At Vedanta’s annual shareholder meeting in London in August 2005, a few concerned shareholders raised questions about the viability of Vedanta’s Indian operations. “Preserving throughout the smile of a Cheshire cat and the cool of a well-heeled guru, Agarwal’s main strategy was to agree with what his critics said. Not one of the 15 or so critical questions fired at Vedanta on August 3rd were answered,” writes Roger Moody, a London-based mining industry researcher and observer.
Vedanta’s violations have been brought to the notice of the Supreme Court in the Goa Foundation case highlighting the Union environment ministry’s grant of post-facto environmental clearance to polluting industries, or their condoning of the operation of hazardous units without requisite clearances.

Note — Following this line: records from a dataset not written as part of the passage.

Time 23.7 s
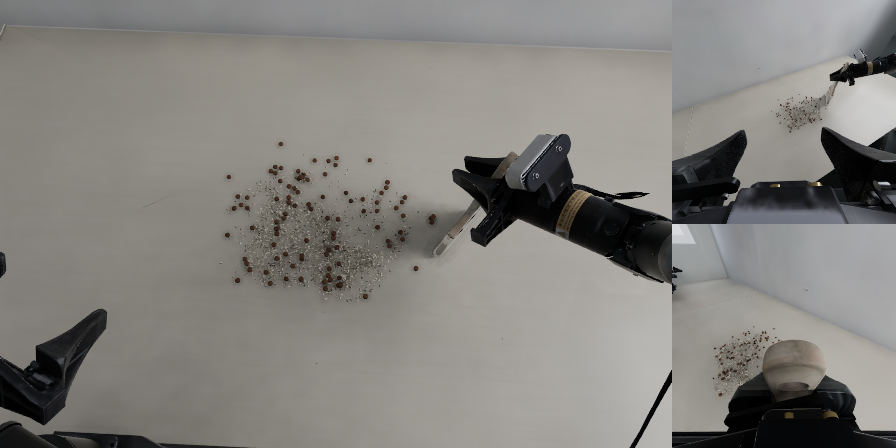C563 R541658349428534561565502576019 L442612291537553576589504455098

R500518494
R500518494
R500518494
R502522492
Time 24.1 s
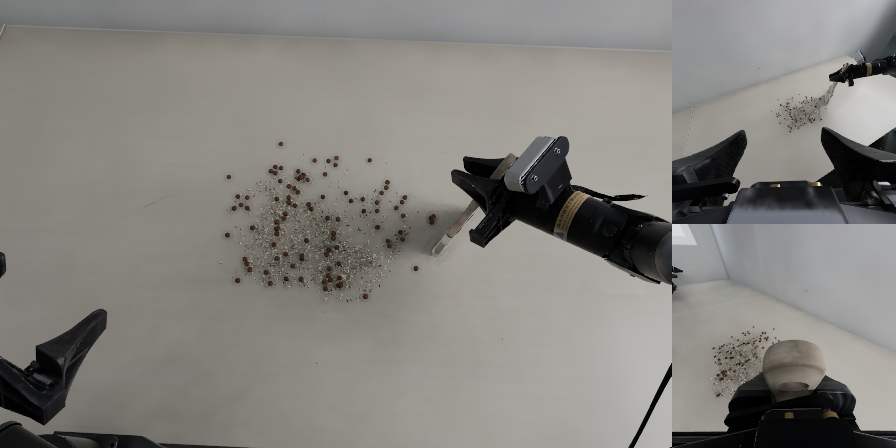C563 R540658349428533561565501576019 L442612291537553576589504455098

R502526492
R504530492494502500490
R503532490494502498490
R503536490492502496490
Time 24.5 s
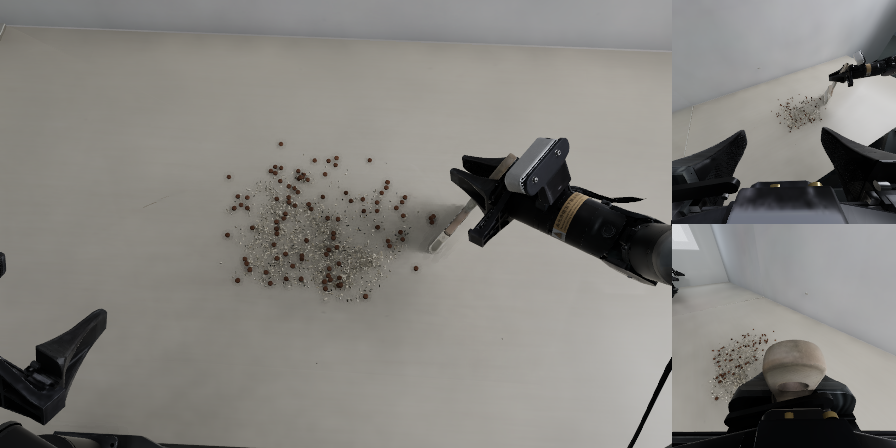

It’s now exactly a year since the Supreme Court Monitoring Committee saw for itself Sterlite’s violations. In these months, the company has illegally doubled its production, and cocked a toxic snook at the apex court and its monitoring committee, even while continuing its tradition of sailing close to the wind.
Unfortunately, it is not just the environment ministry or State Pollution Control Boards that consider environmental regulations a hindrance to the country’s development. Even Prime Minister Manmohan Singh is guilty of encouraging flexible implementation of environmental laws and due process in the interests of expediting industrialisation. The multi-crore Sethusamudram shipping channel project, for instance, was begun less than a year from the time that it was introduced by the Congress-led government. That is record time considering the scale and environmental ramifications of the project. It was inaugurated by the prime minister at a time when the state government of Tamilnadu and the Pollution Control Board had withheld clearances pending clarification of a number of environmental and technical issues.
The Singh government has got to be the most corporate-friendly government in the history of India. The daily newspapers are agog with stories about our ministers hobnobbing with corporate CEOs.
Seen in this dismal backdrop, it is difficult to imagine that some courageous and upright institution will come forward to hold industrialists to account, or that the law will apply equally to the poor and the rich.